ぼんやりとした視界が開けてくるにつれ、壁や天井、床が冷然な石色で造られた一室だとわかる。少しの間気を失っていたようだ。霞む瞳を擦り立ち上がろうとすると走る痛みに顔を顰める。腕が上手く動かない。呼吸をするたび痛みが走る、骨が何本かイッているようだった。
 ――そうか。
 疼痛を訴えるのも構わず腕を動かし、懐から小箱を取り出して細い筒を口に咥える。咥えた場所からゴリョウの身体へ静かな火の温もりのように優しい感覚が伝わってくると、微かに灯る灯火のように震えていた身体が落ち着くのが分かった。細い筒――加熱式生命維持薬吸引剤が呼吸するたび薄く光るのを見て、俺はまだくたばっていないらしいと乾いた笑いが漏れる。指先は幾つか捻じれ、全身に纏っていたはずの金色の鎧は腕甲と足甲だけ残っただけというのに、我ながら悪運が強い。
 『黒龍』の力は圧倒的だった。ガキの頃は最強だと信じて疑わなかった衛兵のゴツいパワードスーツも体当たりだけで簡単に貫き、どんな魔法も自在に操る魔法兵が貼ったバリアも薄い木板を砕くかのように容易く破られた。黒龍の影が街に近づいたと報せがあった時の混乱は凄まじいものがあった。敵うはずがないと絶望に塗れ、終わりを願う人々の気持ちも理解できなくはない。
 衛兵の一人として街の防衛に駆り出されたゴリョウが黒く染め上げられた瞳に射貫かれた時がそうだ。ほんの――そう、ほんの偶然のようなものなのだ。ゴリョウの剣が『黒龍』の瞳を貫いたのは。魔法兵の総攻撃にあった『黒龍』が倒れ込んできた先にたまたまゴリョウがおり、たまたま突き出した剣が瞳を貫いた。

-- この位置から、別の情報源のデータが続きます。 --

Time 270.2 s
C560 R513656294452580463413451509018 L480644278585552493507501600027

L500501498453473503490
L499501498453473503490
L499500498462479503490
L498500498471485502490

貫いた穴からはシュウシュウと瘴気が溢れ焦点の定まらない嵐のような瞳が見開き、混乱治まらぬゴリョウの姿を捉えていた。
 嵐のような黒、黒、黒――暴力的なまでの絶望と底が抜けてもなお漆黒がゴリョウに襲いかかる。一撃。壁に叩きつけられ、世界最高峰とも言われていたエルフ鋼の鎧が砕け散った。龍の身体が膨れ上がり暗黒の口が死へと招く。覚悟を決めた瞬間、横にいた同僚がゴリョウを橋から川へと突き飛ばし、ゴリョウと同じく『黒龍』を食い止めていた仲間たちが軒並みブレスによってその身体を散らした。
 あっという間の出来事だった。
 それから『黒龍』はぴたりと人々を害することを止め、己の眼を穿った豚を探し始めた。

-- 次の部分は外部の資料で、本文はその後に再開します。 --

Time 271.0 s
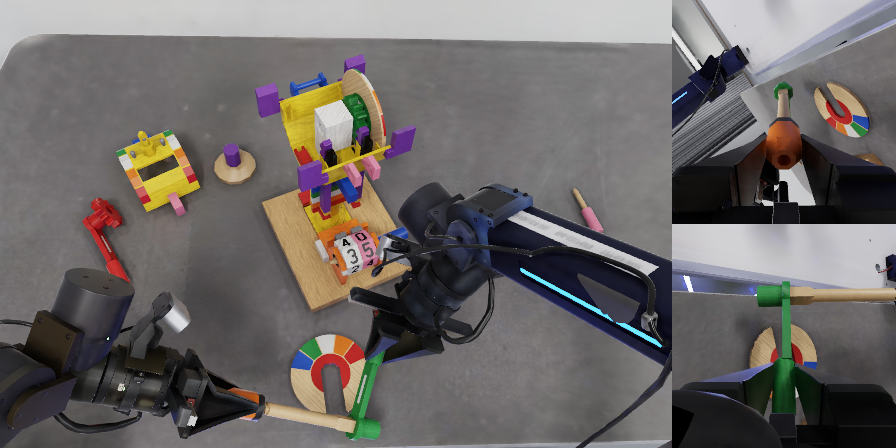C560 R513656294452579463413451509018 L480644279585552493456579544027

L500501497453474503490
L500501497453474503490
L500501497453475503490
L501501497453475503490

 視界をずらすと、下には星空のように点々と灯る街灯りが見えた。大多数の住民が避難を終えていたためか、昼も夜もないほどの光に包まれていた首都はほとんど暗闇に包まれていた。この塔――『白亜の塔』は首都の中心に悠然と建った世界の象徴たる塔だ。ここの最上階にゴリョウは身を置いている――死に物狂いでかき集めた大量の爆薬物と共に。
「白亜の塔が『黒龍』の墓標か。そりゃちょうどいい」
 加熱式生命維持薬吸引剤を再び咥えて嘯く。安寧としたこの時間が終わるのはもう少しだろうか。塔の外から雷が落ちたかのような轟音が響き塔全体が揺らいだ。

 『黒龍』が来る。
 己を害した豚がここにいると、歓喜と狂気を綯交ぜた咆哮を上げながら近づいてくる。

 静かに立ち上がり目を閉じていると、自然と思い浮かぶ姿があった。
 2人が幸せそうに寄り添い、大きくなった腹を撫でて名前を呼んでいる。
「せっかくの誕生祝いに何もやらねえっていうのもな。ちっとばかしデケえが、まあ俺の家族なら大丈夫だろ! ぶはははっ!」
 乱れた髪を乱暴に直し、瞳を開いたゴリョウの手の中には光が握られていた。
 それは希望に満ち、例えこの先にどんな暗雲が立ち込めようと晴らす力を持つ未来への礎。

 塔が砕かれ龍が迫る。
 漆黒が己を喰らおうと眼前に迫った瞬間、耳をつんざく爆発音が響き光が溢れる。
 白に掻き消されていく『敵』の末路が見えた。